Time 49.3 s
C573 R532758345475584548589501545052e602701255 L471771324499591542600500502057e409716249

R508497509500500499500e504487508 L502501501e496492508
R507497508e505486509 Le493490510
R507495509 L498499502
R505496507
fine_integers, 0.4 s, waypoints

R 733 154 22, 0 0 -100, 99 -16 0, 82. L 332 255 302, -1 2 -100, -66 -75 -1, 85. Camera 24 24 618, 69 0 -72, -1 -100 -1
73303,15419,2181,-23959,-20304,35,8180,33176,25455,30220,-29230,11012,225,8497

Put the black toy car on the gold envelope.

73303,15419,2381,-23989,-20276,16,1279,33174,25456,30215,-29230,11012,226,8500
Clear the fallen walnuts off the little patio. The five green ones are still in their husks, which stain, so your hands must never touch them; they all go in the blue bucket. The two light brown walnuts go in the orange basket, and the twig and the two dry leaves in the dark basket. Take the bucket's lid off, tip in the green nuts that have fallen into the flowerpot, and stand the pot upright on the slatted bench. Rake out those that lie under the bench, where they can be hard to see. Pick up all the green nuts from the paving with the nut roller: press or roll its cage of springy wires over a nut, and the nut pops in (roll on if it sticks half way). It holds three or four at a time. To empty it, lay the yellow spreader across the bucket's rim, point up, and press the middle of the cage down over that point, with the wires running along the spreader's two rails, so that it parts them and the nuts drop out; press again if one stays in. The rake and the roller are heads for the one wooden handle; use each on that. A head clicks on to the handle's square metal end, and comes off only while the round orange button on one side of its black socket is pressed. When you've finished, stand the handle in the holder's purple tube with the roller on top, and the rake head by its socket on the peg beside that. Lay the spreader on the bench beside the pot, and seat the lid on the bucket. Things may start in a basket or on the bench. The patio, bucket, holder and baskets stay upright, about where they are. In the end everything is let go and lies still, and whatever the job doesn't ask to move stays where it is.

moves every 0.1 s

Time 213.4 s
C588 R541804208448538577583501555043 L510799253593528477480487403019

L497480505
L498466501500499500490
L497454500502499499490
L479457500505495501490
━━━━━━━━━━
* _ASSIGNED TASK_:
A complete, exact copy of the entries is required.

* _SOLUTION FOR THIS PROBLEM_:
Time 49.3 s
C573 R532758345475584548589501545052e602701255 L471771324499591542600500502057e409716249

R508497509500500499500e504487508 L502501501e496492508
R507497508e505486509 Le493490510
R507495509 L498499502
R505496507
fine_integers, 0.4 s, waypoints

R 733 154 22, 0 0 -100, 99 -16 0, 82. L 332 255 302, -1 2 -100, -66 -75 -1, 85. Camera 24 24 618, 69 0 -72, -1 -100 -1
73303,15419,2181,-23959,-20304,35,8180,33176,25455,30220,-29230,11012,225,8497

Put the black toy car on the gold envelope.

73303,15419,2381,-23989,-20276,16,1279,33174,25456,30215,-29230,11012,226,8500
Clear the fallen walnuts off the little patio. The five green ones are still in their husks, which stain, so your hands must never touch them; they all go in the blue bucket. The two light brown walnuts go in the orange basket, and the twig and the two dry leaves in the dark basket. Take the bucket's lid off, tip in the green nuts that have fallen into the flowerpot, and stand the pot upright on the slatted bench. Rake out those that lie under the bench, where they can be hard to see. Pick up all the green nuts from the paving with the nut roller: press or roll its cage of springy wires over a nut, and the nut pops in (roll on if it sticks half way). It holds three or four at a time. To empty it, lay the yellow spreader across the bucket's rim, point up, and press the middle of the cage down over that point, with the wires running along the spreader's two rails, so that it parts them and the nuts drop out; press again if one stays in. The rake and the roller are heads for the one wooden handle; use each on that. A head clicks on to the handle's square metal end, and comes off only while the round orange button on one side of its black socket is pressed. When you've finished, stand the handle in the holder's purple tube with the roller on top, and the rake head by its socket on the peg beside that. Lay the spreader on the bench beside the pot, and seat the lid on the bucket. Things may start in a basket or on the bench. The patio, bucket, holder and baskets stay upright, about where they are. In the end everything is let go and lies still, and whatever the job doesn't ask to move stays where it is.

moves every 0.1 s

Time 213.4 s
C588 R541804208448538577583501555043 L510799253593528477480487403019

L497480505
L498466501500499500490
L497454500502499499490
L479457500505495501490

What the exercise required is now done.